Avro Input

AEL considerations

When using the Avro Input step with the Adaptive Execution Layer, the following factor affects performance and results:

Spark processes null values differently than the Pentaho engine. You will need to adjust your transformation to successfully process null values according to Spark's processing rules.

General

The following fields and button are general to this transformation step:

Step name: Specifies the unique name of the Avro Input step on the canvas. You can customize the name or leave it as the default.

You can use Preview to display the rows generated by this step. The Avro Input step determines what rows to input based on the information you provide in the option tabs. This preview function helps you to decide if the information provided accurately models the rows you are trying to retrieve.

Options

The Avro Input transformation step features several tabs with fields.

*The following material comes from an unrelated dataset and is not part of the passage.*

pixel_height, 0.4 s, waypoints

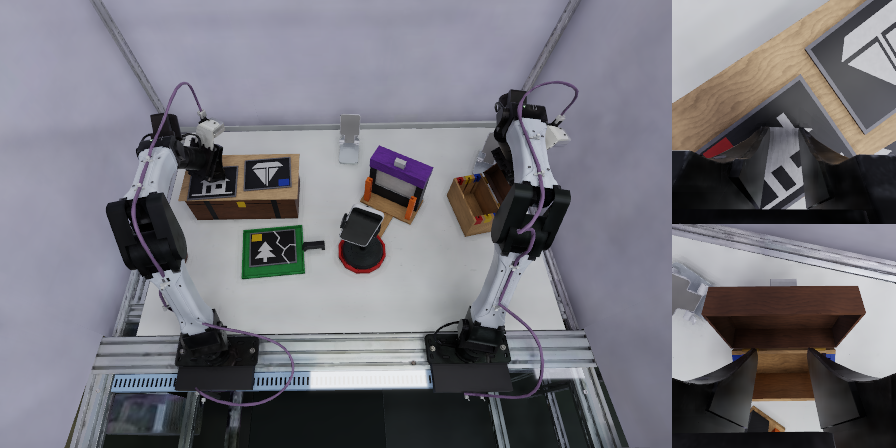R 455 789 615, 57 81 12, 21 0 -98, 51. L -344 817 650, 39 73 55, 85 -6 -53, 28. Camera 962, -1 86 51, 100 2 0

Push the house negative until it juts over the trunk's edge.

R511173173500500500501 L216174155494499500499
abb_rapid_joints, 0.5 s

Each tab is described below.

Source tab

Use the Source tab to specify the location of the source data and its related schema. The schema that defines the Avro data is either embedded or in a different location.

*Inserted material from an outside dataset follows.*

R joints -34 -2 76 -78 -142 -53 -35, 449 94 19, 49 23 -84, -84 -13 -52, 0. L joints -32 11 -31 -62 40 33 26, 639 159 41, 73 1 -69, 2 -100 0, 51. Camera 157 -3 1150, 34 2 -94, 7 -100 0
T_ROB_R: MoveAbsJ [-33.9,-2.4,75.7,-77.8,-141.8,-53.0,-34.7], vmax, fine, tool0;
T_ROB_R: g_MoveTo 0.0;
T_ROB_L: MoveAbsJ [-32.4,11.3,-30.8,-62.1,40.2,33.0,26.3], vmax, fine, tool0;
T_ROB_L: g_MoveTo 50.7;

Use Format to select from one of the following formats:

Avro file
The source material is in a single location. The schema is embedded with the data.
JSON datum
The source material is in different locations. The data is contained in a JSON format, and the schema is separate from the data.
Binary datum
The source material is in different locations. The data is contained in a binary format, and the schema is separate from the data.
Avro file (use alternate schema)
The source material is in different locations. The schema is separate from the data.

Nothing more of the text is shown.